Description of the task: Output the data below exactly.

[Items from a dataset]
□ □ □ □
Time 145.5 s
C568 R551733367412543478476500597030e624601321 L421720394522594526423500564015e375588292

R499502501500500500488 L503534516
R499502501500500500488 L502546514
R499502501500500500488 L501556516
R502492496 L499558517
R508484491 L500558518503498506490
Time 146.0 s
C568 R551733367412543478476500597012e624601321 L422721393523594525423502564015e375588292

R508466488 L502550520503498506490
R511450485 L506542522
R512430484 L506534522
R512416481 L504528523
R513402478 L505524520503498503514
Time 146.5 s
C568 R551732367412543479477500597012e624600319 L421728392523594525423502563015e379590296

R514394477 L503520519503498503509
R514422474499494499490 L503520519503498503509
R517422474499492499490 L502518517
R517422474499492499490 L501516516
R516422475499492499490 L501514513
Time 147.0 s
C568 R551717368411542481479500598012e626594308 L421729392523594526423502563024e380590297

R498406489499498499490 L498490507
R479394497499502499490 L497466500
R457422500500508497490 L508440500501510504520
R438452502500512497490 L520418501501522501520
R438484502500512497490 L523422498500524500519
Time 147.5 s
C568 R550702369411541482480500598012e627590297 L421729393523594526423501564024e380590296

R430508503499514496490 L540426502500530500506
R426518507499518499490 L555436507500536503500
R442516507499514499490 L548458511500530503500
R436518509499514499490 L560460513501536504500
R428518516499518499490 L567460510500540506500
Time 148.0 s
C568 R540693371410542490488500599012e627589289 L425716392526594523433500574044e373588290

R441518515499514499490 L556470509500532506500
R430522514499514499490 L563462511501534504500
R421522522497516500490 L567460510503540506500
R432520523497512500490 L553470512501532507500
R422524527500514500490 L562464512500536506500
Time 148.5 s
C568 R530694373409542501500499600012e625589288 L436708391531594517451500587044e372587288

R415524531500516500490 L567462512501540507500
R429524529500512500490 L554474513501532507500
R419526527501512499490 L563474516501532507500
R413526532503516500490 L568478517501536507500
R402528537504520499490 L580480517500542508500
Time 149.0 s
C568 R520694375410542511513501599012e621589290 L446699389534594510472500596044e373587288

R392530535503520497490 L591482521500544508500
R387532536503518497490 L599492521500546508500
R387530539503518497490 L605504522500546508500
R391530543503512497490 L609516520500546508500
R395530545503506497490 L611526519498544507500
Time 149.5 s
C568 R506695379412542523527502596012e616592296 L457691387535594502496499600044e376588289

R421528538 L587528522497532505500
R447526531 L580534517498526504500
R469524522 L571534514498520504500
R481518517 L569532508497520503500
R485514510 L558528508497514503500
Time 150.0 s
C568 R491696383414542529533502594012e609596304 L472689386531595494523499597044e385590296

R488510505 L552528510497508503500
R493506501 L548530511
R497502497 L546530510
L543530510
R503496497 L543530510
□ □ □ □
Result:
Time 145.5 s
C568 R551733367412543478476500597030e624601321 L421720394522594526423500564015e375588292

R499502501500500500488 L503534516
R499502501500500500488 L502546514
R499502501500500500488 L501556516
R502492496 L499558517
R508484491 L500558518503498506490
Time 146.0 s
C568 R551733367412543478476500597012e624601321 L422721393523594525423502564015e375588292

R508466488 L502550520503498506490
R511450485 L506542522
R512430484 L506534522
R512416481 L504528523
R513402478 L505524520503498503514
Time 146.5 s
C568 R551732367412543479477500597012e624600319 L421728392523594525423502563015e379590296

R514394477 L503520519503498503509
R514422474499494499490 L503520519503498503509
R517422474499492499490 L502518517
R517422474499492499490 L501516516
R516422475499492499490 L501514513
Time 147.0 s
C568 R551717368411542481479500598012e626594308 L421729392523594526423502563024e380590297

R498406489499498499490 L498490507
R479394497499502499490 L497466500
R457422500500508497490 L508440500501510504520
R438452502500512497490 L520418501501522501520
R438484502500512497490 L523422498500524500519
Time 147.5 s
C568 R550702369411541482480500598012e627590297 L421729393523594526423501564024e380590296

R430508503499514496490 L540426502500530500506
R426518507499518499490 L555436507500536503500
R442516507499514499490 L548458511500530503500
R436518509499514499490 L560460513501536504500
R428518516499518499490 L567460510500540506500
Time 148.0 s
C568 R540693371410542490488500599012e627589289 L425716392526594523433500574044e373588290

R441518515499514499490 L556470509500532506500
R430522514499514499490 L563462511501534504500
R421522522497516500490 L567460510503540506500
R432520523497512500490 L553470512501532507500
R422524527500514500490 L562464512500536506500
Time 148.5 s
C568 R530694373409542501500499600012e625589288 L436708391531594517451500587044e372587288

R415524531500516500490 L567462512501540507500
R429524529500512500490 L554474513501532507500
R419526527501512499490 L563474516501532507500
R413526532503516500490 L568478517501536507500
R402528537504520499490 L580480517500542508500
Time 149.0 s
C568 R520694375410542511513501599012e621589290 L446699389534594510472500596044e373587288

R392530535503520497490 L591482521500544508500
R387532536503518497490 L599492521500546508500
R387530539503518497490 L605504522500546508500
R391530543503512497490 L609516520500546508500
R395530545503506497490 L611526519498544507500
Time 149.5 s
C568 R506695379412542523527502596012e616592296 L457691387535594502496499600044e376588289

R421528538 L587528522497532505500
R447526531 L580534517498526504500
R469524522 L571534514498520504500
R481518517 L569532508497520503500
R485514510 L558528508497514503500
Time 150.0 s
C568 R491696383414542529533502594012e609596304 L472689386531595494523499597044e385590296

R488510505 L552528510497508503500
R493506501 L548530511
R497502497 L546530510
L543530510
R503496497 L543530510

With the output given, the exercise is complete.